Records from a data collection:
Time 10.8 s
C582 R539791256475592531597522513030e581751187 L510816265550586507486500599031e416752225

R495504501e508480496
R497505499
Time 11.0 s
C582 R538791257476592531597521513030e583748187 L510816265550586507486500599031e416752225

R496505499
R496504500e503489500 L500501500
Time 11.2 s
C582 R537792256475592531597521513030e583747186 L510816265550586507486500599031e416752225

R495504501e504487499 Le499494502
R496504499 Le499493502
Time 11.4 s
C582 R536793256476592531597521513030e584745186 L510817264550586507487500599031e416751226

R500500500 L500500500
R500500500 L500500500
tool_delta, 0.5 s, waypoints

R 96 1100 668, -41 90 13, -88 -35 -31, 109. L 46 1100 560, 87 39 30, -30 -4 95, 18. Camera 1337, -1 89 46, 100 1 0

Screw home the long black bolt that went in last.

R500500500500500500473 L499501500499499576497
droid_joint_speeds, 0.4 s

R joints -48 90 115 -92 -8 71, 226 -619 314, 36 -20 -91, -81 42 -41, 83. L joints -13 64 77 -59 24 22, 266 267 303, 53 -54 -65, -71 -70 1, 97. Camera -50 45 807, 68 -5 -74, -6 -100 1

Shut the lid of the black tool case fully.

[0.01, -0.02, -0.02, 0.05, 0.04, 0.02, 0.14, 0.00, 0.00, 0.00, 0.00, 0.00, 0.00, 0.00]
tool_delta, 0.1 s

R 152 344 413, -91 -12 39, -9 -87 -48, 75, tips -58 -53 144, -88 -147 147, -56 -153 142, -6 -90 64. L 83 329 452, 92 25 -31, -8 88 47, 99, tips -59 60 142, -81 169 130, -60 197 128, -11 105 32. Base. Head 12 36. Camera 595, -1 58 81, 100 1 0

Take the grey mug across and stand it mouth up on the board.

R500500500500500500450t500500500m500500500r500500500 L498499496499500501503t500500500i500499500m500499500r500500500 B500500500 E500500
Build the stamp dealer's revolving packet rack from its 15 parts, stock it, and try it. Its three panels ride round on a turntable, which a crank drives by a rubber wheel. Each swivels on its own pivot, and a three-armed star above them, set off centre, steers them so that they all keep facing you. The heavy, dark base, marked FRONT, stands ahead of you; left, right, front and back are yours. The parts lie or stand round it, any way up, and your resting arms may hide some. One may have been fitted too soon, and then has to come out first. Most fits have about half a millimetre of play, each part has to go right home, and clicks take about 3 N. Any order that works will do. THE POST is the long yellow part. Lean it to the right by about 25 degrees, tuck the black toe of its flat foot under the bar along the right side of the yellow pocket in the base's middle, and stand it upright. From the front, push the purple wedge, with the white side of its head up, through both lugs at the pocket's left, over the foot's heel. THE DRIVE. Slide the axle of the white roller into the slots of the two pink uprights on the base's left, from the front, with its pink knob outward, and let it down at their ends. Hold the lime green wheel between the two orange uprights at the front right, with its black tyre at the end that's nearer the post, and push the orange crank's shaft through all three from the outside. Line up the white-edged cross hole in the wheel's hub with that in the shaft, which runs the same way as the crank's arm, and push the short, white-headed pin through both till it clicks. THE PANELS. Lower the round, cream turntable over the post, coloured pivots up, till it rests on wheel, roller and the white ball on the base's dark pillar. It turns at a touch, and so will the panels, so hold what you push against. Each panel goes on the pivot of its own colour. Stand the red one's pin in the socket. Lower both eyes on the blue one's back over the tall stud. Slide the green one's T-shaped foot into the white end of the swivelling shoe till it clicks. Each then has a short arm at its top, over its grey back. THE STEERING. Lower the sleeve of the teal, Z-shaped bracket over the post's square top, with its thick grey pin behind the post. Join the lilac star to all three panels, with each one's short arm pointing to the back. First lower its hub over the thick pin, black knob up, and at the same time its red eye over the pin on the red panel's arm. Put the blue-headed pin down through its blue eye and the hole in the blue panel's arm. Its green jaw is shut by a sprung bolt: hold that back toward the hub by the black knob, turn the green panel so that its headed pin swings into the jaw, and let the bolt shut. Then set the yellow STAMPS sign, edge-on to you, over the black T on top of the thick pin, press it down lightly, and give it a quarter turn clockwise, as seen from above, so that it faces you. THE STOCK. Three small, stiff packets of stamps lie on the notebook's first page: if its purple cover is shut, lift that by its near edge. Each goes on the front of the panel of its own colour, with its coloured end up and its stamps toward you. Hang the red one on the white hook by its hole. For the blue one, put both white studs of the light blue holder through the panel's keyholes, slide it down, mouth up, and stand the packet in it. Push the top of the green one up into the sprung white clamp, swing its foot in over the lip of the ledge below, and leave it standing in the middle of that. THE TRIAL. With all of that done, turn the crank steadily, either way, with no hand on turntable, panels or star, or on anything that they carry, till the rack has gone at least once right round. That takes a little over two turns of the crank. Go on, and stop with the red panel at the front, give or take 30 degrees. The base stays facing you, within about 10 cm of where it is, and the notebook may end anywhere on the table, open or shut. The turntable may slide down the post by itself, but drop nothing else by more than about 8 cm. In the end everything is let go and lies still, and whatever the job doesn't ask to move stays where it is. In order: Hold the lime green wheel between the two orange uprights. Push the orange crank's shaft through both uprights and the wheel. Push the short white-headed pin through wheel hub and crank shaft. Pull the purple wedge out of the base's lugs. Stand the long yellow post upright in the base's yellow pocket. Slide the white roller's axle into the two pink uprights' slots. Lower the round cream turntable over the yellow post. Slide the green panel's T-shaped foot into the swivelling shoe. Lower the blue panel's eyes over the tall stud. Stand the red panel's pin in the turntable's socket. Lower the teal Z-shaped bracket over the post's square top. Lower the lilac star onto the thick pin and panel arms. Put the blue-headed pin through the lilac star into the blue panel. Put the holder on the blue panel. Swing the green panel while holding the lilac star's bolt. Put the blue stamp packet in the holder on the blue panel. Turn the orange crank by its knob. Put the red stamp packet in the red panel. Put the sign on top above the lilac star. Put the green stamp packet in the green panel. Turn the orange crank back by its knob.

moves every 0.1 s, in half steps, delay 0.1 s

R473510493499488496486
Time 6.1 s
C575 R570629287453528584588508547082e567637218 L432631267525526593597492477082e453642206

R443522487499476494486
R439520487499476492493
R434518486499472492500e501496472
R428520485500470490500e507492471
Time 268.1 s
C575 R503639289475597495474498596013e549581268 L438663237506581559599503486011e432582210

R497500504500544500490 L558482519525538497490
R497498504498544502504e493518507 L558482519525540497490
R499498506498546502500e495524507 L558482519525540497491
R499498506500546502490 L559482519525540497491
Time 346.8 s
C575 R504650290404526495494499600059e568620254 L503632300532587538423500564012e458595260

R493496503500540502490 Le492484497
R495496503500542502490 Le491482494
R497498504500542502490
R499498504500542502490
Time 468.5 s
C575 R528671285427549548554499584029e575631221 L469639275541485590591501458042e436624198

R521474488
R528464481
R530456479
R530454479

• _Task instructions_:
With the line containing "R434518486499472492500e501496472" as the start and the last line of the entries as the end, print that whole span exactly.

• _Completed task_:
R434518486499472492500e501496472
R428520485500470490500e507492471
Time 268.1 s
C575 R503639289475597495474498596013e549581268 L438663237506581559599503486011e432582210

R497500504500544500490 L558482519525538497490
R497498504498544502504e493518507 L558482519525540497490
R499498506498546502500e495524507 L558482519525540497491
R499498506500546502490 L559482519525540497491
Time 346.8 s
C575 R504650290404526495494499600059e568620254 L503632300532587538423500564012e458595260

R493496503500540502490 Le492484497
R495496503500542502490 Le491482494
R497498504500542502490
R499498504500542502490
Time 468.5 s
C575 R528671285427549548554499584029e575631221 L469639275541485590591501458042e436624198

R521474488
R528464481
R530456479
R530454479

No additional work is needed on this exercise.